Some therapists have their own methodology to treating trauma. Some believe that exposing clients to their trauma (in small and controlled amounts) will force them to relive the trauma in a safe environment and force them to process and learn to cope independently with the support of a therapist.
For some clients this works. It is called exposure therapy. The goal is to desensitize a client to their trauma so it no longer holds so much power over their lives.
However, there are therapists who operate under the guise of exposure therapy to intentionally harm; I have experienced this and so have many others. Some therapists enjoy it. Some therapists like feeling needed (which is when the therapist's needs become the core of a therapeutic relationship) bringing about a countertransference issue. Countertransference reactions is in part why therapists are so heavily engaged in consultations. Some therapists prey on clients for sexual or narcissistic reasons. Trauma bonding says a lot about an abuser; it says they know what it takes to keep you around despite the abuse they dish out. It says they are weak and that you have something they both need and desire. What that is depends on the individual therapist.

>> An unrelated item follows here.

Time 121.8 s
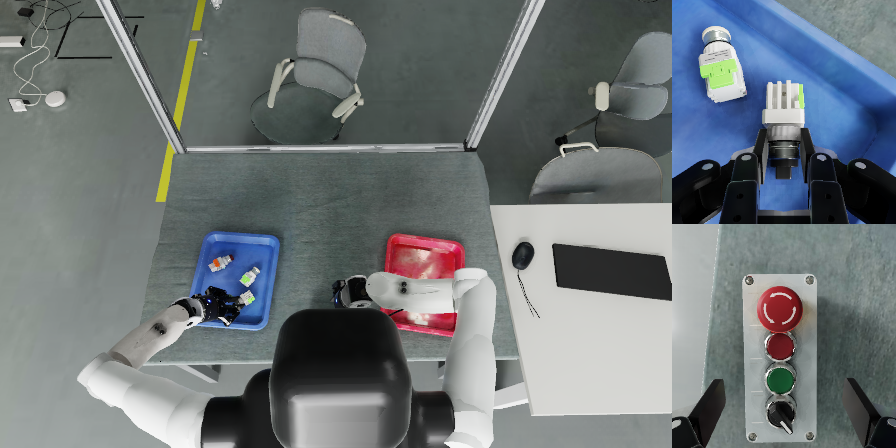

You can tell your therapist not to engage in exposure therapy. If they do not stop then find a new therapist or stay if you trust that they are not doijg it to be conceited. Unfortunately, a lot of trauma patients become retraumatized regardless of training and traums awareness; not everyone with trauma benefits from therapy. The environment is riddled with inherent power imbalances and boundaries that increasingly risk retraumatization the more dependent a client becomes on a therapist.
I know I cannot handle exposure therapy. A therapist would be foolish to expose a trauma survivor to exposure therapy who has been abused in therapy. I believe this partly why their industry fails so badly at treating clients with therapy trauma. Treating it the same as trauma that occurred outside of therapy is recipe for disaster. Until they acknowledge the overwhelming problem, research will cease to exist and treatment modalities will unfortunately remain unchanged and unaware of the hazardous impact it can have.
Simply said: those with trauma in therapy are not to be treated as typical ptsd sufferers. They need extra care and safety. They need to shown through example that not all therapists are bad - that people can be trusted and that the world is not as dark and scary as they have come to believe.
I don't have much faith that this exists outside of the golden gem therapist who takes years to find.